Under Mehsud's leadership, the report adds, TTP has "arguably benefitted" more than any foreign extremist group in Afghanistan since the Taliban's August 2021 return to power.
Rise in attacks, extortion
Attacks in Pakistan have surged since that time, dramatically altering the regional security landscape. Pakistan saw a 42% increase in terrorist attacks in 2021 compared with the previous year, according to the Islamabad-based Pak Institute for Peace Studies (PIPS), which also observed that the TTP alone was responsible for 87 attacks that killed 158 people, an increase of 84% in attacks compared with 2020.
Baloch insurgents were tied to 63 of the attacks in 2021, claiming 72 fatalities, according to the report.
During the first six months of 2022, law enforcement personnel were the target of 434 attacks, according to an Interior Ministry report presented in the Pakistani Senate on July 29. Among them, 247 militant attacks on law enforcement personnel were reported in Khyber Pakhtunkhwa, a province that borders Afghanistan.
"The TTP has, in fact, been reborn after Taliban captured Kabul and its attacks have been increased, mainly targeting law enforcement personnel," said Shah, a senior Peshawar-based police official involved in counterinsurgency operations who agreed to speak on the condition that only a single name be used.
Using telephone numbers with Afghanistan's international dialing code, TTP have also been extorting Pakistani traders and parliamentarians by phone. Former TTP spokesperson Ehsanullah Ehsan tweeted July 25 that Khyber Pakhtunkhwa's former governor paid $36,350 (7.5 million rupees) in protection money to the militant group.
Taliban reluctant to act
Shortly after Kabul fell, Islamabad urged Taliban rulers to prevent TTP leaders from perpetrating attacks inside Pakistan. Taliban leaders responded by offering to mediate talks, asking Islamabad to address TTP grievances directly.

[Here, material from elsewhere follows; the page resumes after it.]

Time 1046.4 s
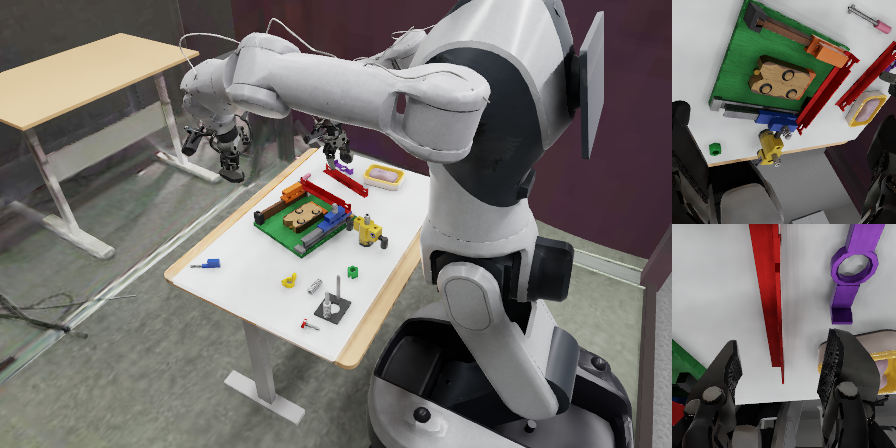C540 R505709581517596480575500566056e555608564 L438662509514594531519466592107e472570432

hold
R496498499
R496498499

"Islamabad should realize it could pressure the Taliban regime to take action against the TTP," said a Pakistani religious scholar involved in ongoing Taliban-brokered peace talks between Islamabad and the TTP.

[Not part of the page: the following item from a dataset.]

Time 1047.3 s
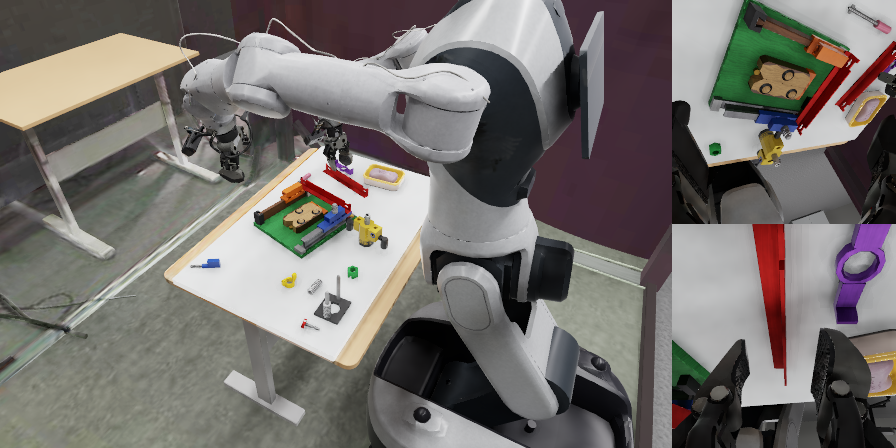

"Taliban, the TTP and other foreign militant groups such as the East Turkestan Islamic Movement, whose leadership are based in Afghanistan, are part of an al-Qaida-led larger jihadi network that helped the Taliban to capture most parts of Afghanistan," said the scholar, who spoke to VOA's Urdu Service on the condition of anonymity for fear of personal reprisals.

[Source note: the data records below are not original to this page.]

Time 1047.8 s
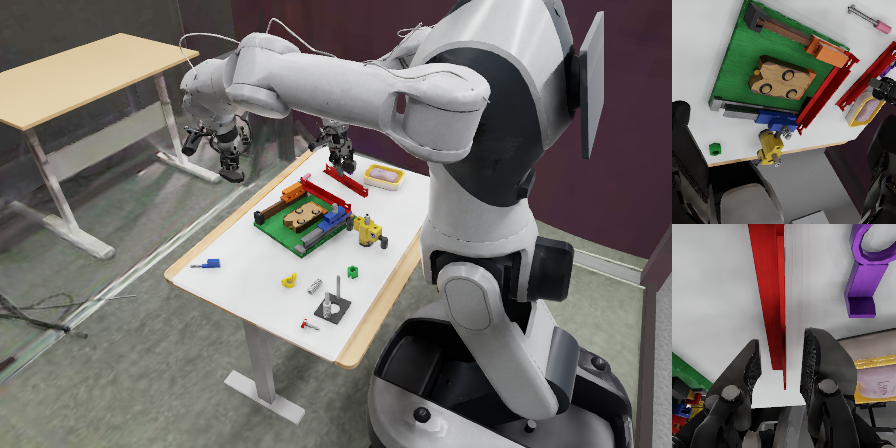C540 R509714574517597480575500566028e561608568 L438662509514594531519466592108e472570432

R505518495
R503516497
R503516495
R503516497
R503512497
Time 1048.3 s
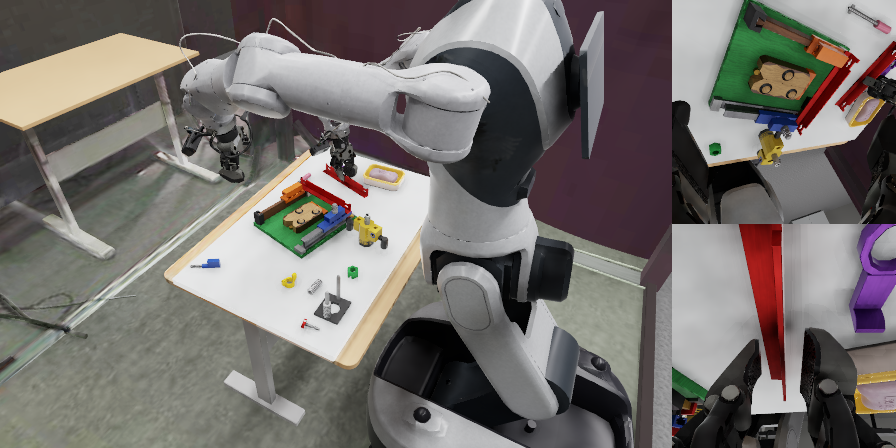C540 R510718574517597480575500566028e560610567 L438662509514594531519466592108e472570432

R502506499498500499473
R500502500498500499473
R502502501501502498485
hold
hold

Frustrated over the Taliban's reluctance to act against TTP, Pakistan took the unprecedented step in April of launching airstrikes on suspected TTP hideouts in the Afghan provinces of Kunar and Khost, killing 47 people, including women and children. The strikes sparked a severe backlash in Afghanistan, with many accusing Pakistan of violating Afghan sovereignty.
Although both sides agreed to a cease-fire in early June, experts say security remains fragile on the border.
"And this is bad news for a country whose economy is in dire straits, desperately seeking foreign investment and loans to prop it up," said Rakisits of the Australian National University. "All in all, Pakistan's support for the Taliban was always a bad policy."
While terrorist attacks have declined during the cease-fire — the TTP has not claimed responsibility for any attacks since May 9 — some observers told VOA they fear a return to violence is inevitable if the root causes of extremism are not addressed.
In May, both TTP and Pakistani negotiators agreed to maintain an indefinite cease-fire until a deal to resolve the decadeslong conflict is achieved.
Pete Cobus contributed to this report. This story originated in VOA's Urdu Service.